Le dernier jour de 2025, des clés cryptographiques internes à la PlayStation 5 ont été diffusées sur des plateformes techniques. Ces clés contrôlent la séquence de démarrage la plus profonde de la console. Un problème matériel irréversible pour Sony.

Les clés BootROM permettent de décrypter le chargeur de démarrage et d’analyser la séquence complète - ©Svitlana Kolycheva / Shutterstock
Les clés BootROM permettent de décrypter le chargeur de démarrage et d’analyser la séquence complète - ©Svitlana Kolycheva / Shutterstock

C'est une Saint-Sylvestre cauchemardesque pour Sony. Le 31 décembre 2025, plusieurs messages techniques circulent sur psdevwiki.com et sur des serveurs Discord spécialisés. Ils contiennent les clés BootROM de la PS5. Ces clés ne sont pas un simple fichier logiciel : elles sont gravées dans le processeur et valident chaque étape du démarrage. « Et là, vous allez me dire, on a un problème », doit penser Sony. En effet, aucune mise à jour ne peut modifier ces clés sur les consoles déjà vendues, et la sécurité de la PS5 dépend entièrement de ce matériel.

Les utilisateurs spécialistes de la chose se demandent ce que cette fuite signifie pour le piratage, l’émulation et la personnalisation des systèmes. Les clés BootROM permettent de décrypter le chargeur de démarrage et d’analyser la séquence complète. Elles ne donnent pas un accès direct aux jeux piratés, mais elles réduisent considérablement le temps nécessaire pour créer des exploits.

L’accès aux clés BootROM transforme la PS5 en système ouvert pour les chercheurs

Ouvrons d'abord le ventre de la bête. Pour valider le démarrage, les clés gravées dans la puce sont indispensables à la BootROM. Dès que le processeur les lit correctement, il charge le chargeur de démarrage, puis le noyau, et enfin les jeux. Avec ces clés, on peut suivre chaque étape et comprendre précisément comment la console autorise l’exécution des logiciels.

Les informations contenues dans ces clés permettent aux développeurs de reproduire la séquence de démarrage sur PC et de déchiffrer les exécutables avec précision. Les émulateurs peuvent désormais exécuter les jeux de manière plus fidèle et améliorer les performances sans approximation.

Même si les clés BootROM ne permettent pas de lancer automatiquement des jeux piratés, elles simplifient la découverte des protections encore actives dans le système. Voilà désormais une base technique solide pour tester et contourner certaines vérifications de sécurité, ce qui aurait pris des années sans cette fuite.
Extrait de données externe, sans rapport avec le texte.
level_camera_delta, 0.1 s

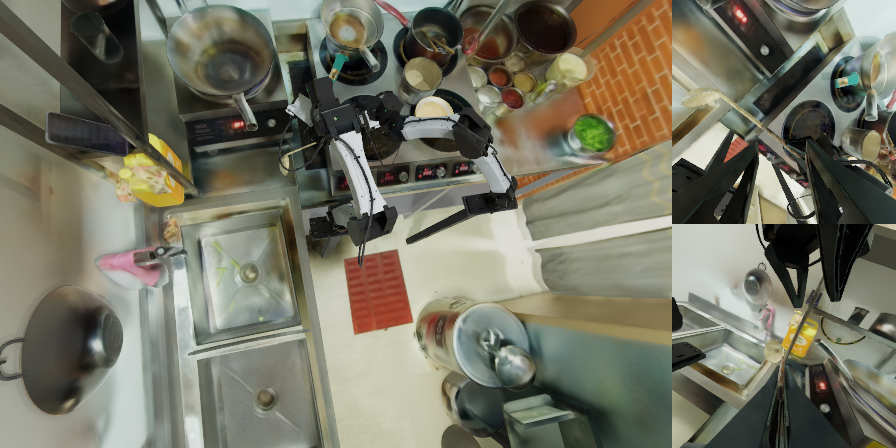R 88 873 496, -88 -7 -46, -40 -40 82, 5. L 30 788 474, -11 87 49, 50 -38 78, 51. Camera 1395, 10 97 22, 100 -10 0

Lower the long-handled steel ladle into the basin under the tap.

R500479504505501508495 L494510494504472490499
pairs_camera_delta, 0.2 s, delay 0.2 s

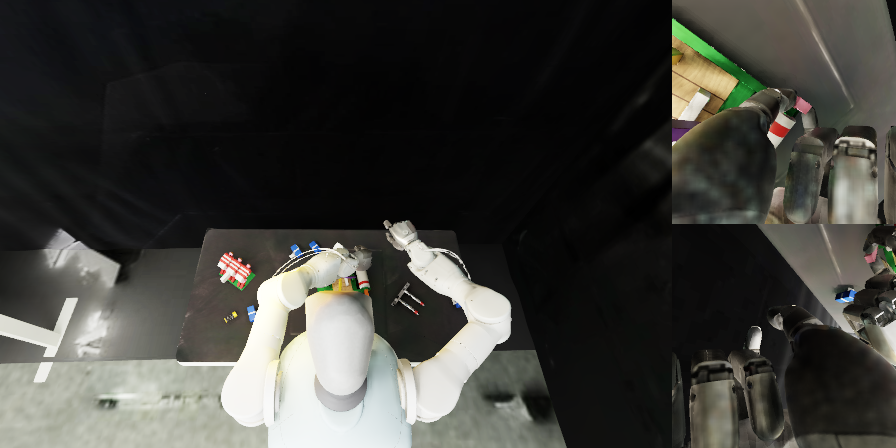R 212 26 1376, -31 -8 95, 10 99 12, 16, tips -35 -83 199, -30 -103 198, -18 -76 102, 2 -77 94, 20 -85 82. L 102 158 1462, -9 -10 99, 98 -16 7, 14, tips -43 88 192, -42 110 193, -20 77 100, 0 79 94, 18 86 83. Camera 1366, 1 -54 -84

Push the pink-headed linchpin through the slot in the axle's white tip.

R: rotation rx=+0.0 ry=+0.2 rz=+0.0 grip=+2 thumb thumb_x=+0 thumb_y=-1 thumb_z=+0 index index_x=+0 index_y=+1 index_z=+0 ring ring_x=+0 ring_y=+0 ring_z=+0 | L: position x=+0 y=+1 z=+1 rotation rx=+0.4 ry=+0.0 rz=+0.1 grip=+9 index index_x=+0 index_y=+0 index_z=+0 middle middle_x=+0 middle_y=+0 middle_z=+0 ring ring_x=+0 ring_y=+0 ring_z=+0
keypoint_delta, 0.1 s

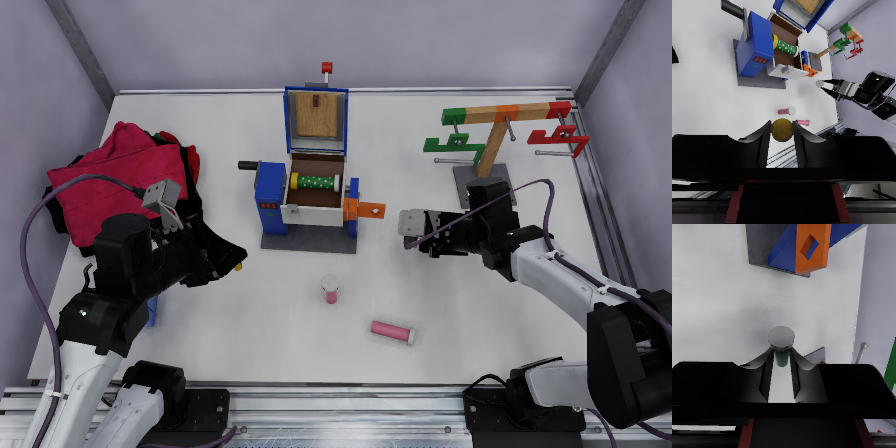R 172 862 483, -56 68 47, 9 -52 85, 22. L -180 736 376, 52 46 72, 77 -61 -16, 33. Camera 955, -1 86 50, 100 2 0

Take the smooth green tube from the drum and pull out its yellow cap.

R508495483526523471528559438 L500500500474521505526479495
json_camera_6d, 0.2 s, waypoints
Les publications initiales ont été retirées rapidement après des demandes DMCA (le Digital Millennium Copyright Act), mais les informations circulent toujours dans des forums privés et des canaux chiffrés. Les passionnés de technologie peuvent désormais expérimenter sans devoir deviner le fonctionnement interne du processeur.

Diagramme de la chaîne de confiance de la PS5 qui montre la vulnérabilité d'exploitation du BootROM par rapport à l'exploitation du noyau - Capture d'écran ©CyberSec Guru / Mélina Loupia pour Clubic
Diagramme de la chaîne de confiance de la PS5 qui montre la vulnérabilité d'exploitation du BootROM par rapport à l'exploitation du noyau - Capture d'écran ©CyberSec Guru / Mélina Loupia pour Clubic

La fuite touche le matériel et ne peut pas être corrigée sur les consoles existantes

Toutes les PS5 produites depuis 2020 possèdent ces mêmes clés BootROM gravées dans leur processeur. Pour valider le démarrage, le processeur exige ces clés. Aucune mise à jour logicielle ne peut les remplacer. Si Sony modifie le système pour exiger de nouvelles clés, les consoles existantes ne démarrent plus.

À ce stade de la compétition, la seule solution, c’est la révision matérielle. Il faudrait produire de nouveaux processeurs avec des clés différentes et les intégrer à une future version de la PS5. Les consoles déjà vendues continueront d’utiliser les clés originales et resteront vulnérables. Ce scénario rappelle ce qui s’est produit avec les premières PlayStation 3 et certaines Nintendo Switch, dont les modèles initiaux sont restés piratables longtemps après la découverte des failles.

Quant aux utilisateurs, ils doivent choisir entre conserver leur console telle quelle, avec le risque de futures exploitations, ou appliquer de nouvelles mises à jour qui bloquent certains points d’entrée sans modifier la BootROM. Les plateformes comme le PlayStation Network peuvent détecter des modifications du chargeur de démarrage et déclencher un bannissement matériel ainsi que la suspension du compte associé.

Pour Sony et les propriétaires de PS5, 2026 démarre sur les chapeaux de roue.